Pour conclure mon regard sur l’édition 2015 de Paris Photo, j’aimerais partager avec vous l’un des rares dessins d’un photographe célèbre, Guy Bourdin, réputé avant tout pour ses travaux dans le domaine de la mode et de la publicité. Une œuvre cependant, rare, pour ainsi dire inconnue, exposée par la galerie londonienne Michael Hoppen, prouve que l’homme a aussi crayonné, peut-être à ses heures perdues, mais avec un vif talent.
The Bee, croquis à l’encre de couleur réalisé dans les années 1960, représente une large tête de chat obnubilé par l’abeille qui volette entre ses yeux. L’insecte a des ailes mauves, le chat des lèvres violettes et une truffe composée, semble-t-il, de diamants. De fait, toutes les zones de l’image paraissent affublées d’une texture différente, et la délicatesse de l’ouvrage – qui rappelle les créations de l’Américain Maurice Sendak (Max et les Maximonstres) – force l’admiration. Le « blanc » de l’œil du chat, en réalité jaune poussin, mais ponctué de milliers d’éclaboussures noires englobant une pupille constituée exclusivement de rayons verts, est une œuvre d’art à lui seul. Il réside dans cette représentation une grande maîtrise, et l’on peut se demander quel destin aurait connu Guy Bourdin s’il avait choisi de peindre plutôt que de photographier.
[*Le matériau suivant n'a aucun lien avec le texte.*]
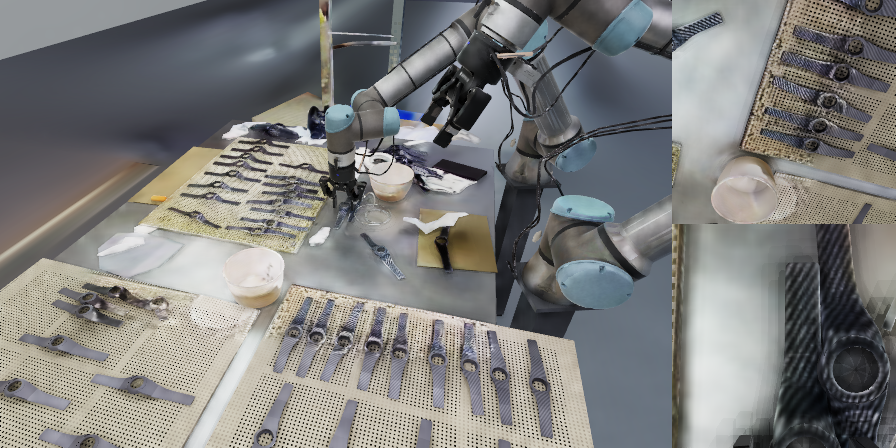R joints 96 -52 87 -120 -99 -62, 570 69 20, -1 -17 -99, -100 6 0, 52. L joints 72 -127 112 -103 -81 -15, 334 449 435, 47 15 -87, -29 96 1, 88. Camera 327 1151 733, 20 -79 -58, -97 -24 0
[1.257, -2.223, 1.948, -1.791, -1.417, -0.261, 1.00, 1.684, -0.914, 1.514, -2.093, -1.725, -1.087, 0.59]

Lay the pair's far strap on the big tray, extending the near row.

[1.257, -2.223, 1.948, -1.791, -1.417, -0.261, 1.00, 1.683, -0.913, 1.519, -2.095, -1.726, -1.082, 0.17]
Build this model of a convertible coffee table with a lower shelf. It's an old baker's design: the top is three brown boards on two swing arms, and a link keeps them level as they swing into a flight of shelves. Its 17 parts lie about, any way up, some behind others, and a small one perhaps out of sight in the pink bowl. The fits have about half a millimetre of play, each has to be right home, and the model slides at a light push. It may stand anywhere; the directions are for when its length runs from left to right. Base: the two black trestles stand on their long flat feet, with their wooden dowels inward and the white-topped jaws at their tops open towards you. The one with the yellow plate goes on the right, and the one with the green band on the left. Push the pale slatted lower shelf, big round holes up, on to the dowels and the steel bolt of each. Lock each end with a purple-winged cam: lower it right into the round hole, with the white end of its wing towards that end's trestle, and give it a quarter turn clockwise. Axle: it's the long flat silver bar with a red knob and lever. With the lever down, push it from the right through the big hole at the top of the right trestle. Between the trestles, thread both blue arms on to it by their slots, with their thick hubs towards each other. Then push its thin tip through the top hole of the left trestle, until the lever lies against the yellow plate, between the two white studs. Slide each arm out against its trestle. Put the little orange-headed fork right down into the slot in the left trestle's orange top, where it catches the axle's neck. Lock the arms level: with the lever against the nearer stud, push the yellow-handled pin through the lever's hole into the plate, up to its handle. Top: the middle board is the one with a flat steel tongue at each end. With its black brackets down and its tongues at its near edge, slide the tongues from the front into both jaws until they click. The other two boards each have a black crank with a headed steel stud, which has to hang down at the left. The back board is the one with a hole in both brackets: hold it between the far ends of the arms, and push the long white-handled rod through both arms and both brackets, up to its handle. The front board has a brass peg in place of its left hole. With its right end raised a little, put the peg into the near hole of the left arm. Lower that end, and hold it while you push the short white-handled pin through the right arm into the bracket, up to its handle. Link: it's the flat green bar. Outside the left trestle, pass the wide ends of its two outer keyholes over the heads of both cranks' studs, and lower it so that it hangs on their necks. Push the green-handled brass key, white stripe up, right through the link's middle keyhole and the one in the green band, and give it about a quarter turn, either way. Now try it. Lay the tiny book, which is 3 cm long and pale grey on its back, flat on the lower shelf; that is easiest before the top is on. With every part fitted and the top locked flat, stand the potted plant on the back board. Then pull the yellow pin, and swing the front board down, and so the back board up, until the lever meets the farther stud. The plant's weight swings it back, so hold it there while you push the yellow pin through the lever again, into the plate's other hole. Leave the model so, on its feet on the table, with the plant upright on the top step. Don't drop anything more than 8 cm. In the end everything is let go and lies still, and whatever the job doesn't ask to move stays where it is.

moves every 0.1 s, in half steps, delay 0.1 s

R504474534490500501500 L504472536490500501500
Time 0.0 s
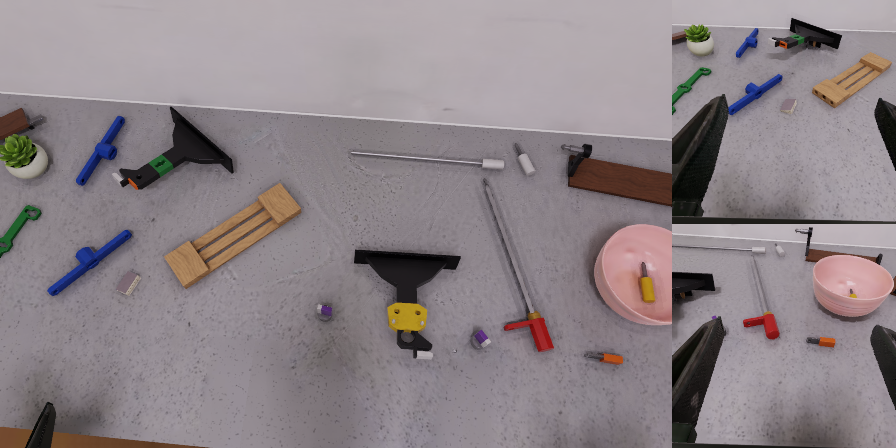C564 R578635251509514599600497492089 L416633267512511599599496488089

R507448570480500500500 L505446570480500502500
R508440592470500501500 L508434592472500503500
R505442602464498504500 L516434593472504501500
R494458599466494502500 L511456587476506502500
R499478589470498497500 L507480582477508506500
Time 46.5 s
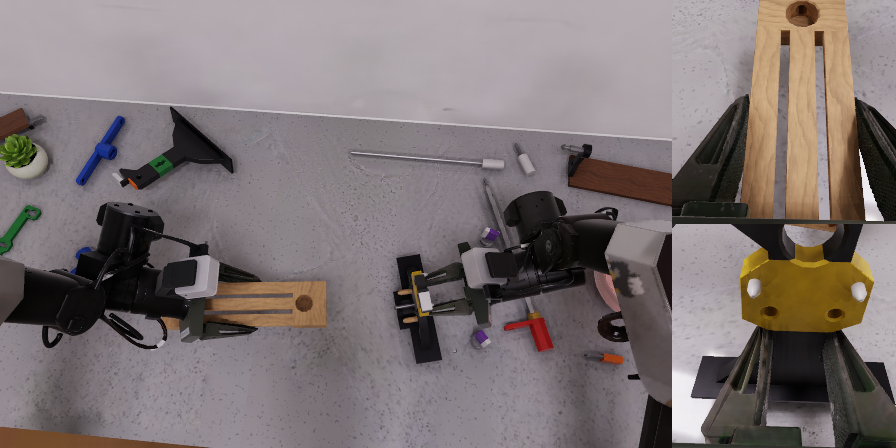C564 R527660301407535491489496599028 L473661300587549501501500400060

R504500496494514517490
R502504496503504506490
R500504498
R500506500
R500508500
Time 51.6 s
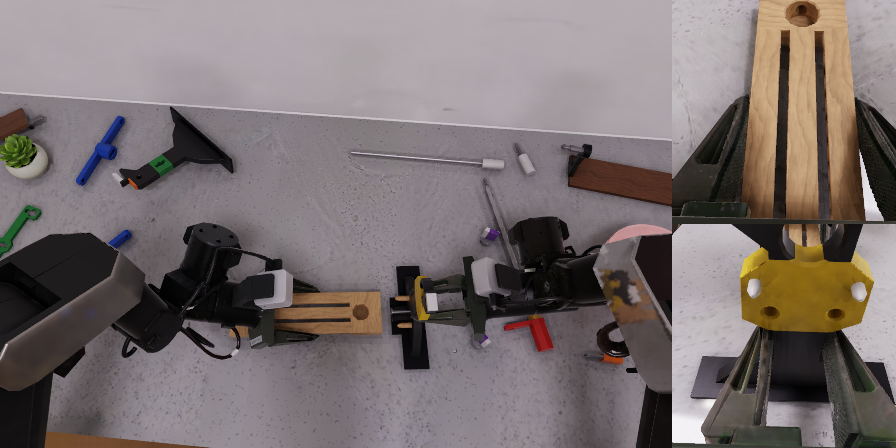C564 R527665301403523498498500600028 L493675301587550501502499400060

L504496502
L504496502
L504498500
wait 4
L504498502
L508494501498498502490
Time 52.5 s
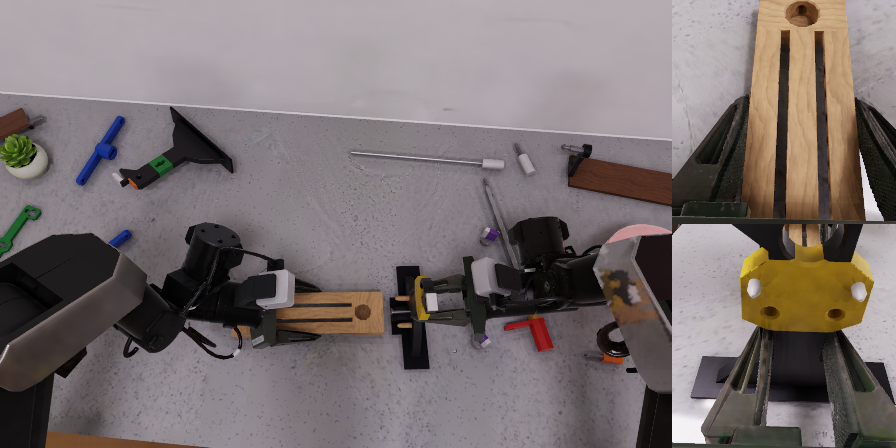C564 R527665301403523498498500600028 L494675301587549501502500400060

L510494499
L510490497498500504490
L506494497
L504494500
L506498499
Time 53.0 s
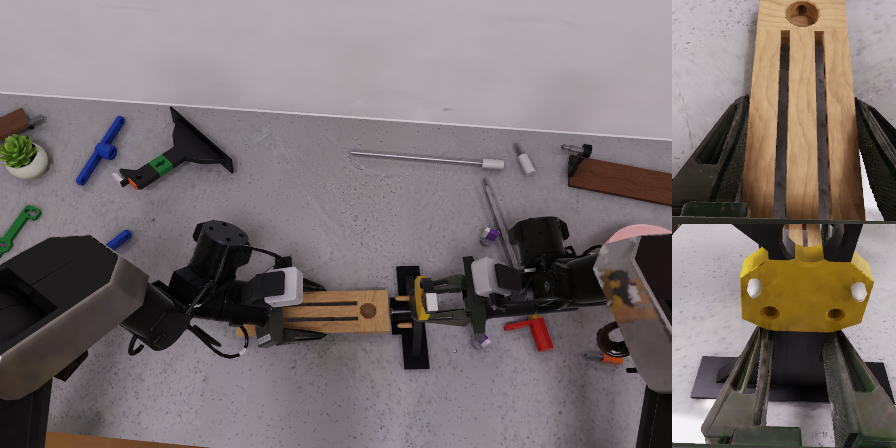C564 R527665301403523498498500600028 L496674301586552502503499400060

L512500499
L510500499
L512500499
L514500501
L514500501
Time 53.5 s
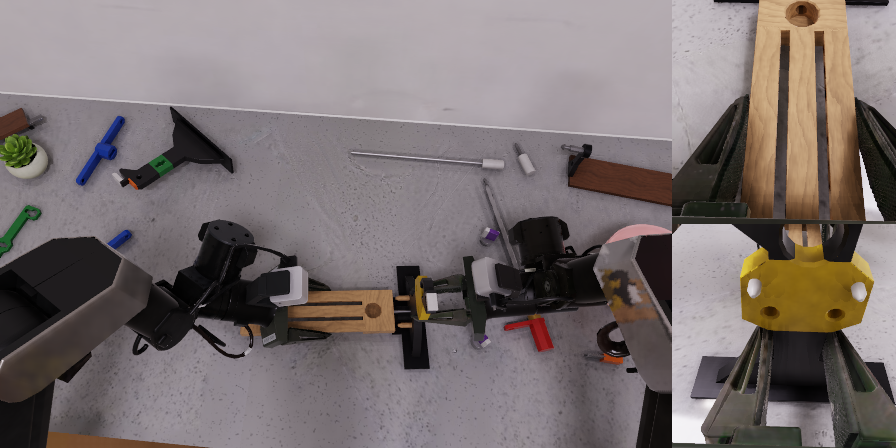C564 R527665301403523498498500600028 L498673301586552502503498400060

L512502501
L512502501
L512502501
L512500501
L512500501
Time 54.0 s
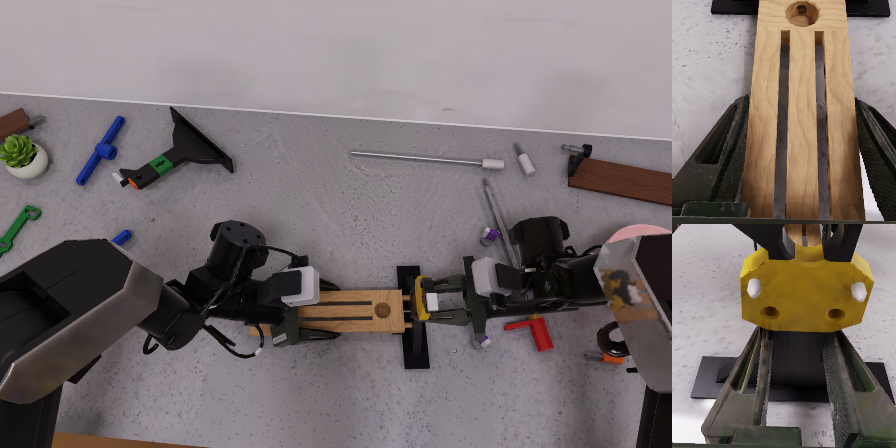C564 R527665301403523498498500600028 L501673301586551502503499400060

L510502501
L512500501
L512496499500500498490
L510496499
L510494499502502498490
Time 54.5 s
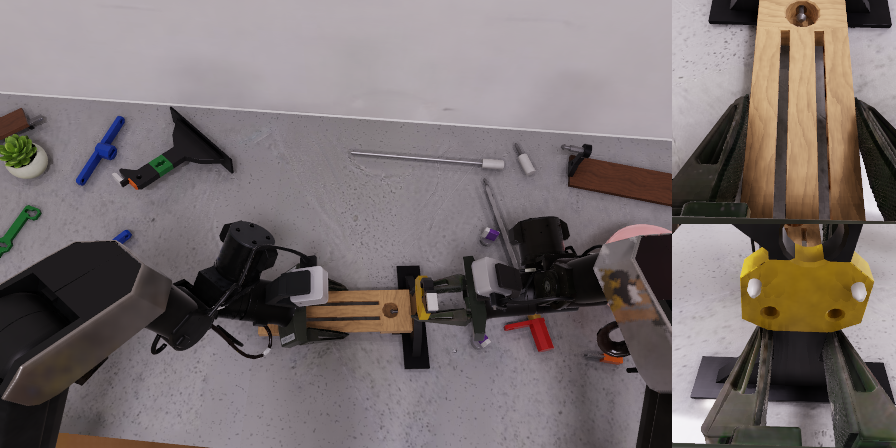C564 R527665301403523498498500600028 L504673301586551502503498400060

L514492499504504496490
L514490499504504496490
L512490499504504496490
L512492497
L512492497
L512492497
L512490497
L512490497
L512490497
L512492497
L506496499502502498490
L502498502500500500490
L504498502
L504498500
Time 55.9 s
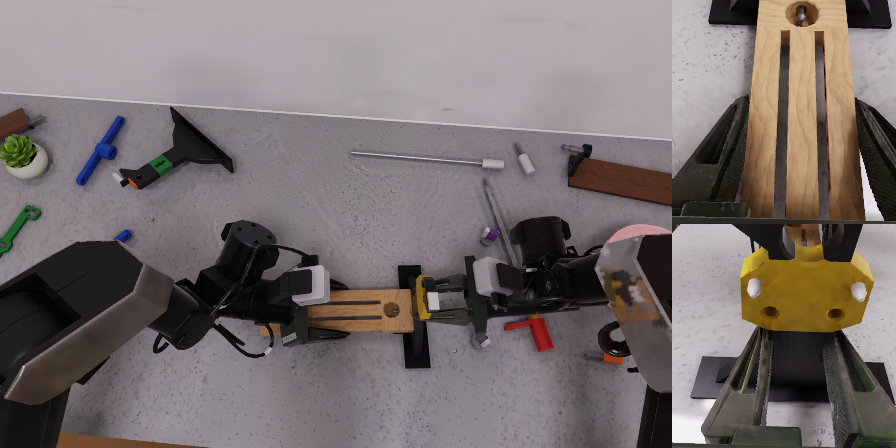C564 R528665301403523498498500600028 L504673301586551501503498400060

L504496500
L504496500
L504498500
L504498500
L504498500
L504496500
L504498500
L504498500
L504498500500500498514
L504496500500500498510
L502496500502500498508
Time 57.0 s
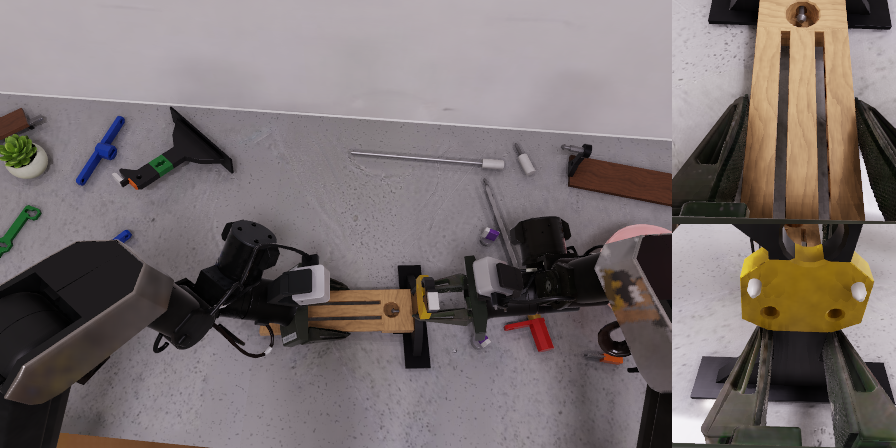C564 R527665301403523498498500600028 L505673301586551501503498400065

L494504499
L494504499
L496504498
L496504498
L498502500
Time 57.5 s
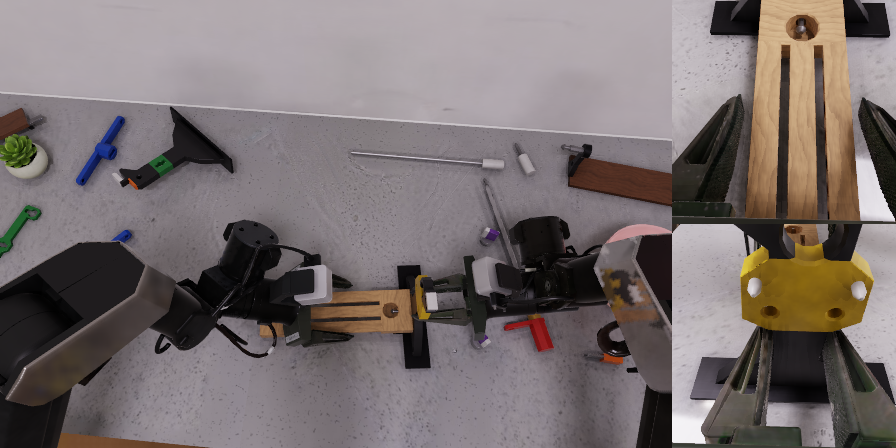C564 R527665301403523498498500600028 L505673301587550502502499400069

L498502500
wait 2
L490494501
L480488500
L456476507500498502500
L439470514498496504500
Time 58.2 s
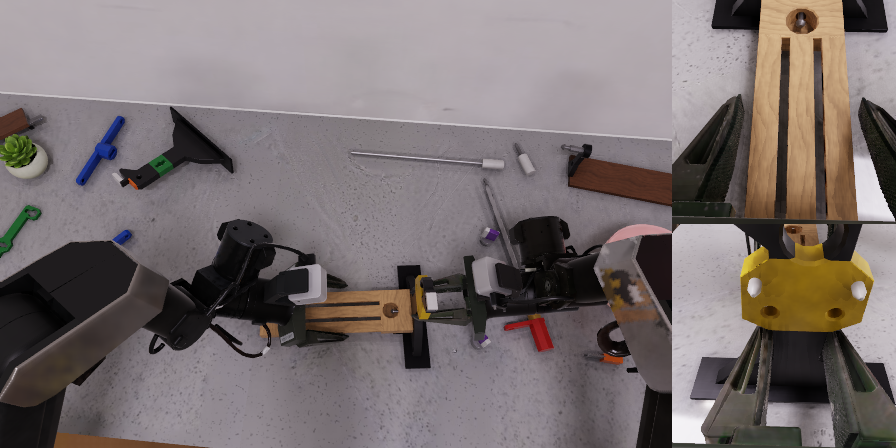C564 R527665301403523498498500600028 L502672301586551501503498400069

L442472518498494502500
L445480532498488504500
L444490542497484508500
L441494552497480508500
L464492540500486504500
Il est presque ironique, à ce titre, que sa plus célèbre image soit une paire d’yeux rendus aveugles par une collection d’ongles peints. Nous pouvons d’ailleurs renverser la question, et nous interroger sur la vie imaginaire d’un Van Gogh ou d’un Monet photographes. Auraient-ils volontairement saccagé, du moins altéré l’objectif de leurs appareils, afin qu’ils ne répercutassent point les vraies couleurs et les vraies formes du monde réel ? Guy Bourdin, pinceau à la main, du haut de son nuage, doit avoir son idée à ce sujet.